LeetCode 97. Interleaving String

https://leetcode.com/problems/interleaving-string/

Description

Given s1, s2, s3, find whether s3 is formed by the interleaving of s1 and s2.

Example 1:

Input: s1 = "aabcc", s2 = "dbbca", s3 = "aadbbcbcac"
Output: true

Example 2:

Input: s1 = "aabcc", s2 = "dbbca", s3 = "aadbbbaccc"
Output: false

Solution

动态规划裸题。
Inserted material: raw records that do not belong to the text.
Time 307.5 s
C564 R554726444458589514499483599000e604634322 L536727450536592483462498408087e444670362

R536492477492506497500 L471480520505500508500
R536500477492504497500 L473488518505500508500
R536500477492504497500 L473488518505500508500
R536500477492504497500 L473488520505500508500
解法见注释

class Solution:
    '''
    dp[i][j] means the first i characters of s1 and the first j characters of s2 can be combined to be s3.
    to handle the issue of index, I add '0' to each string, making that the index begins at 1 instead of 0.
    
    Simple derivation:
    if dp[i-1][j]==1 and s1[i]==s3[i+j], dp[i][j] = 1;
    if dp[i][j-1]==1 and s2[j]==s3[i+j], dp[i][j] = 1;
    else,m dp[i][j] = 0;
    '''
    def isInterleave(self, s1: 'str', s2: 'str', s3: 'str') -> 'bool':
        s1, s2, s3 = '0'+s1, '0'+s2, '0'+s3
        len1, len2, len3 = len(s1), len(s2), len(s3)
        dp = [[0 for i in range(len2)] for j in range(len1)]
        
        if len1+len2 != len3+1:
            return False
        # handle the empty string such as s1="", s2="", s3=""
        if len1 == 1:
            return s3 == s2
        if len2 == 1:
            return s3 == s1
        
        # initialize the dp array
        for i in range(1, len1):
            if s1[0:i+1] == s3[0:i+1]:
                dp[i][0] = 1
        for i in range(1, len2):
            if s2[0:i+1] == s3[0:i+1]:
                dp[0][i] = 1
        
        for i in range(1, len1):
            for j in range(1, len2):
                if dp[i-1][j] == 1 and s1[i] == s3[i+j]:
                    dp[i][j] = 1
                if dp[i][j-1] == 1 and s2[j] == s3[i+j]:
                    dp[i][j] = 1

        if dp[len1-1][len2-1] == 1:
            return True
        return False